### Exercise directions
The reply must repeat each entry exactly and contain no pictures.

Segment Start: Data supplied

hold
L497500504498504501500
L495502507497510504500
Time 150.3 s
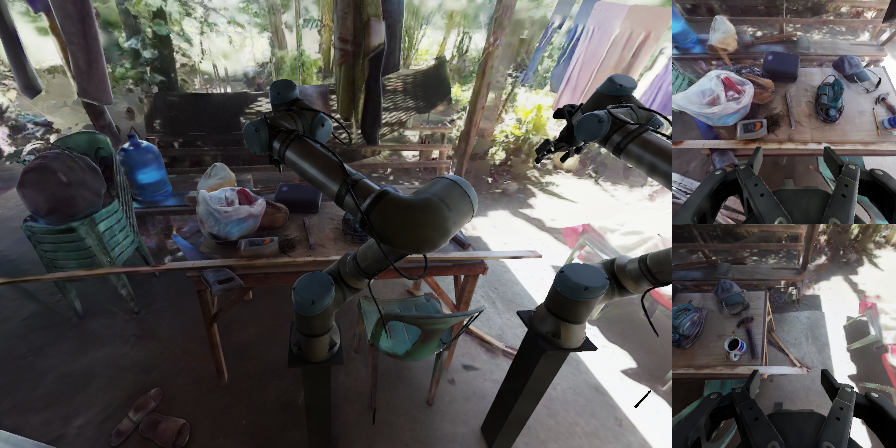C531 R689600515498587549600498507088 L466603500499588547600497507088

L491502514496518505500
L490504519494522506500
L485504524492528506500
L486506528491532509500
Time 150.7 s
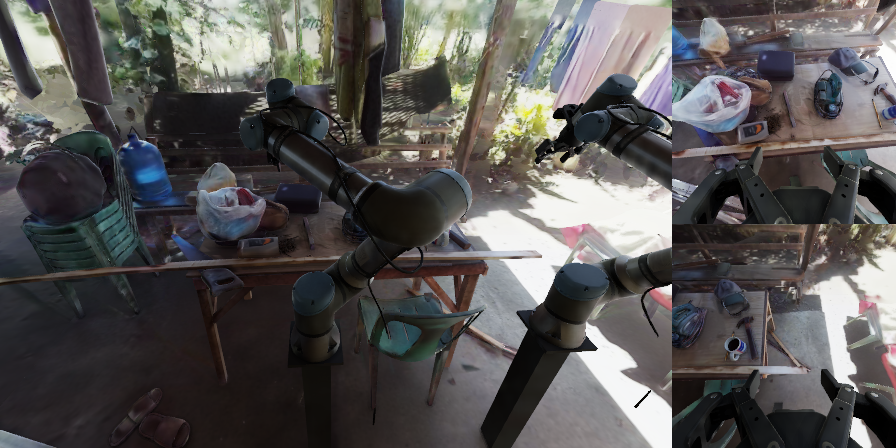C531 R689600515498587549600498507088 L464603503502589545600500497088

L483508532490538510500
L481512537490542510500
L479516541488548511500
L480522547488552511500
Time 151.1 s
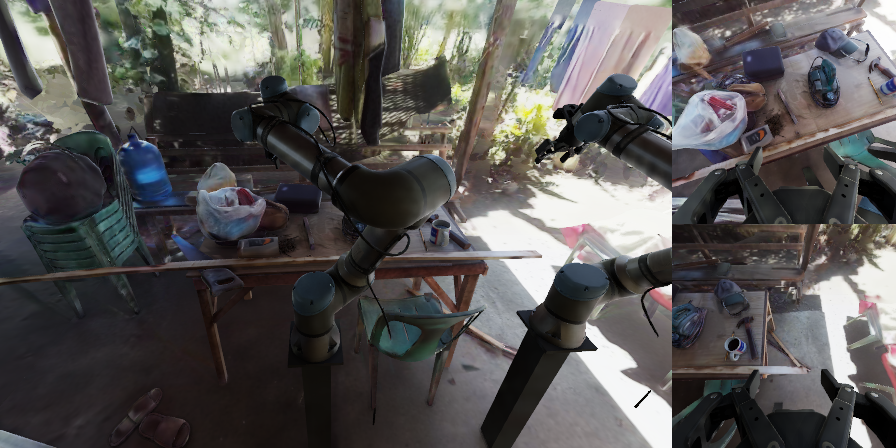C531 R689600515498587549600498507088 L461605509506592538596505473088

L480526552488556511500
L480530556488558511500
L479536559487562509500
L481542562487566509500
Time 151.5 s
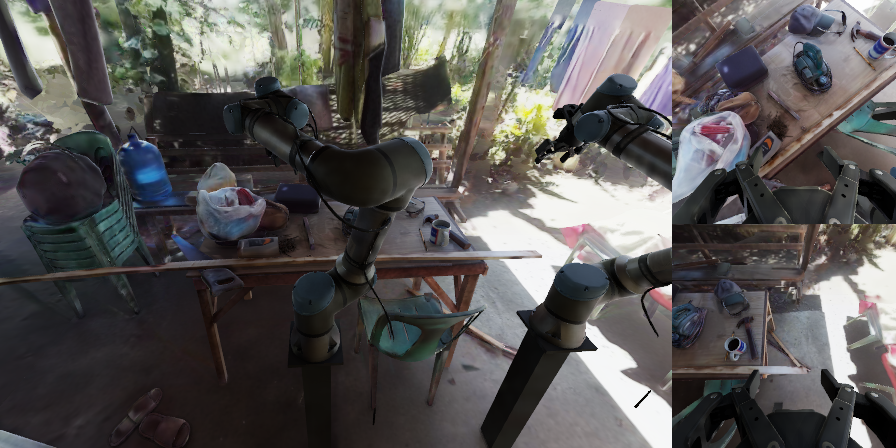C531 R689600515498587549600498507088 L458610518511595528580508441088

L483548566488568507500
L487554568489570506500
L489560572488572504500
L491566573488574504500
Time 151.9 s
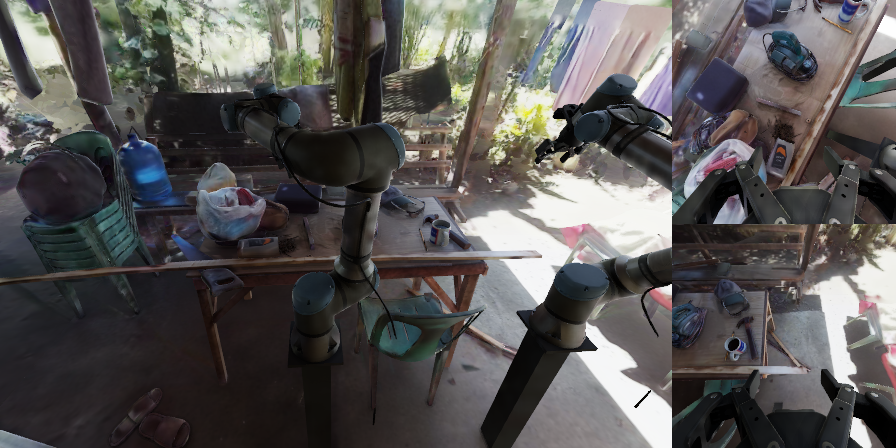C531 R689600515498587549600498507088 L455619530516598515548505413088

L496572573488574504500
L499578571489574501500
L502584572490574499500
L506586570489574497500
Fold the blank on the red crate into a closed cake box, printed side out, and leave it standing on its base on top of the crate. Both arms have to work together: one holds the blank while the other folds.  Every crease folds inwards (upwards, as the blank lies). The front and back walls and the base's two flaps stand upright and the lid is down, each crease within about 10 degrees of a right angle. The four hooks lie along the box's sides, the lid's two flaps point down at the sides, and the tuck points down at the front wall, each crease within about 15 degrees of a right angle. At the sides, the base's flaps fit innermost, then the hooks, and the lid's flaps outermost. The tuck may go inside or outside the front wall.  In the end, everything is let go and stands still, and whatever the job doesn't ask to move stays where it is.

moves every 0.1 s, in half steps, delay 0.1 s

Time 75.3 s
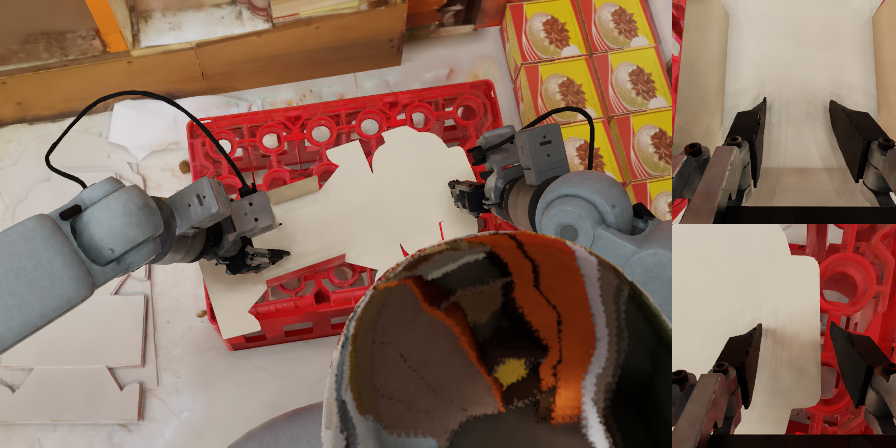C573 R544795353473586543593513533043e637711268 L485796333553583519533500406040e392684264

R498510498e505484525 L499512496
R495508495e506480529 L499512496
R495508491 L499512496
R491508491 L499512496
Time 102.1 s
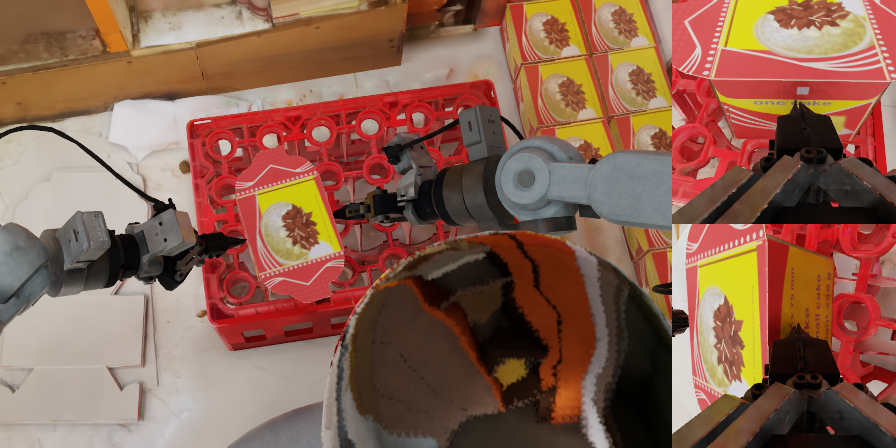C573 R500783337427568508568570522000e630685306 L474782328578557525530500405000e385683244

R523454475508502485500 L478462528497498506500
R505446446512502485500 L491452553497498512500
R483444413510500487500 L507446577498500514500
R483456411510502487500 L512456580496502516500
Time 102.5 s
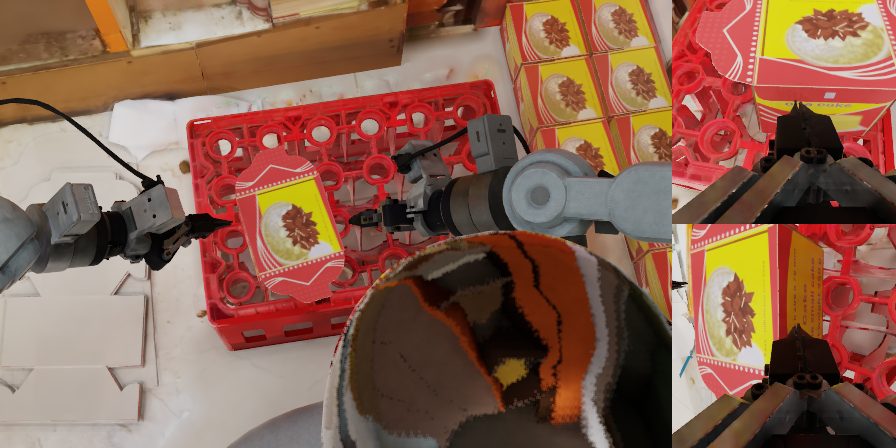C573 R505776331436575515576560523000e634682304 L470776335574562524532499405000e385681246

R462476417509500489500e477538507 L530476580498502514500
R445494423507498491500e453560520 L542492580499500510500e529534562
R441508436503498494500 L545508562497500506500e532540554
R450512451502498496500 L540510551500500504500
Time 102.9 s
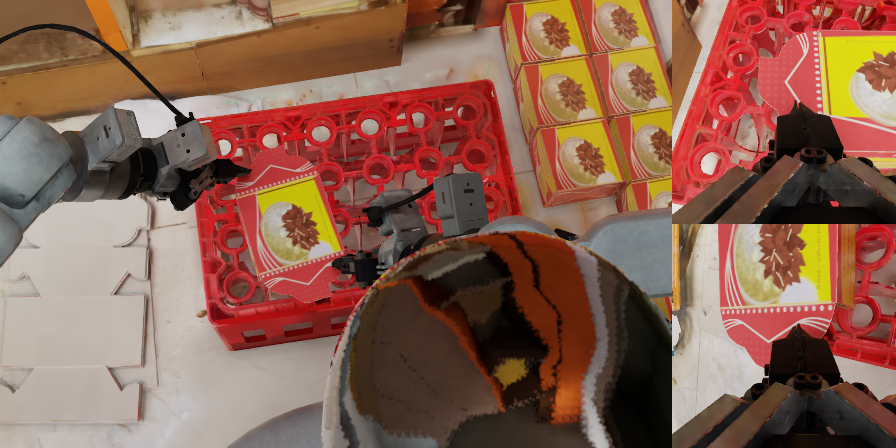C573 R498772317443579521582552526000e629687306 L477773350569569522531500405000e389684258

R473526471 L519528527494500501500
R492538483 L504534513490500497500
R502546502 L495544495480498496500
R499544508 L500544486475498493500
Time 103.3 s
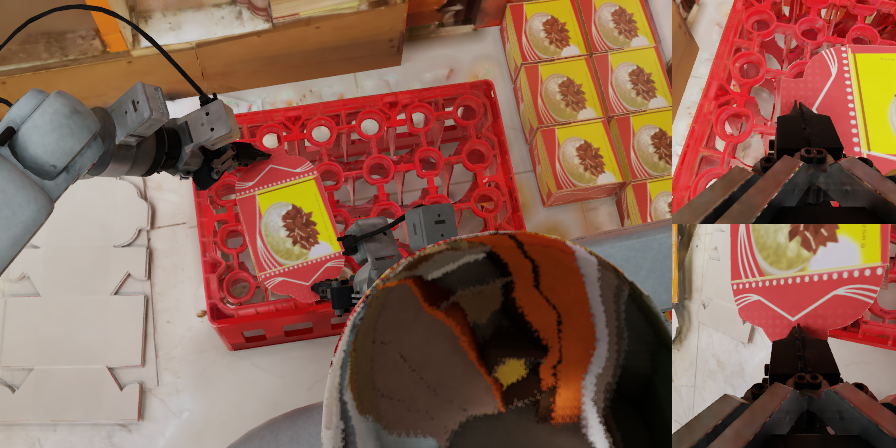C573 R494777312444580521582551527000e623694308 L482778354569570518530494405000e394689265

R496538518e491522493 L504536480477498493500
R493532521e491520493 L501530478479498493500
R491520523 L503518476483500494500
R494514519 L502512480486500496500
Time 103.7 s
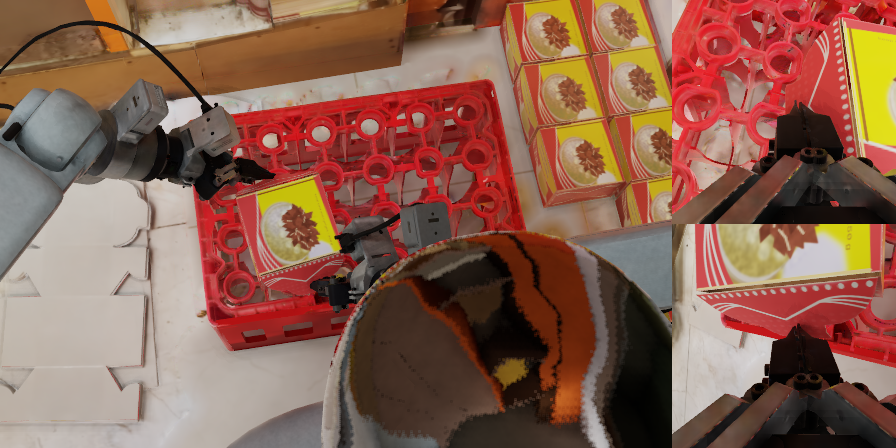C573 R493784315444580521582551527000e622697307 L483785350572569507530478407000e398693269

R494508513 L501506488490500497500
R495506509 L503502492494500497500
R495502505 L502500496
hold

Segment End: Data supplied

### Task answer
hold
L497500504498504501500
L495502507497510504500
Time 150.3 s
C531 R689600515498587549600498507088 L466603500499588547600497507088

L491502514496518505500
L490504519494522506500
L485504524492528506500
L486506528491532509500
Time 150.7 s
C531 R689600515498587549600498507088 L464603503502589545600500497088

L483508532490538510500
L481512537490542510500
L479516541488548511500
L480522547488552511500
Time 151.1 s
C531 R689600515498587549600498507088 L461605509506592538596505473088

L480526552488556511500
L480530556488558511500
L479536559487562509500
L481542562487566509500
Time 151.5 s
C531 R689600515498587549600498507088 L458610518511595528580508441088

L483548566488568507500
L487554568489570506500
L489560572488572504500
L491566573488574504500
Time 151.9 s
C531 R689600515498587549600498507088 L455619530516598515548505413088

L496572573488574504500
L499578571489574501500
L502584572490574499500
L506586570489574497500
Fold the blank on the red crate into a closed cake box, printed side out, and leave it standing on its base on top of the crate. Both arms have to work together: one holds the blank while the other folds.  Every crease folds inwards (upwards, as the blank lies). The front and back walls and the base's two flaps stand upright and the lid is down, each crease within about 10 degrees of a right angle. The four hooks lie along the box's sides, the lid's two flaps point down at the sides, and the tuck points down at the front wall, each crease within about 15 degrees of a right angle. At the sides, the base's flaps fit innermost, then the hooks, and the lid's flaps outermost. The tuck may go inside or outside the front wall.  In the end, everything is let go and stands still, and whatever the job doesn't ask to move stays where it is.

moves every 0.1 s, in half steps, delay 0.1 s

Time 75.3 s
C573 R544795353473586543593513533043e637711268 L485796333553583519533500406040e392684264

R498510498e505484525 L499512496
R495508495e506480529 L499512496
R495508491 L499512496
R491508491 L499512496
Time 102.1 s
C573 R500783337427568508568570522000e630685306 L474782328578557525530500405000e385683244

R523454475508502485500 L478462528497498506500
R505446446512502485500 L491452553497498512500
R483444413510500487500 L507446577498500514500
R483456411510502487500 L512456580496502516500
Time 102.5 s
C573 R505776331436575515576560523000e634682304 L470776335574562524532499405000e385681246

R462476417509500489500e477538507 L530476580498502514500
R445494423507498491500e453560520 L542492580499500510500e529534562
R441508436503498494500 L545508562497500506500e532540554
R450512451502498496500 L540510551500500504500
Time 102.9 s
C573 R498772317443579521582552526000e629687306 L477773350569569522531500405000e389684258

R473526471 L519528527494500501500
R492538483 L504534513490500497500
R502546502 L495544495480498496500
R499544508 L500544486475498493500
Time 103.3 s
C573 R494777312444580521582551527000e623694308 L482778354569570518530494405000e394689265

R496538518e491522493 L504536480477498493500
R493532521e491520493 L501530478479498493500
R491520523 L503518476483500494500
R494514519 L502512480486500496500
Time 103.7 s
C573 R493784315444580521582551527000e622697307 L483785350572569507530478407000e398693269

R494508513 L501506488490500497500
R495506509 L503502492494500497500
R495502505 L502500496
hold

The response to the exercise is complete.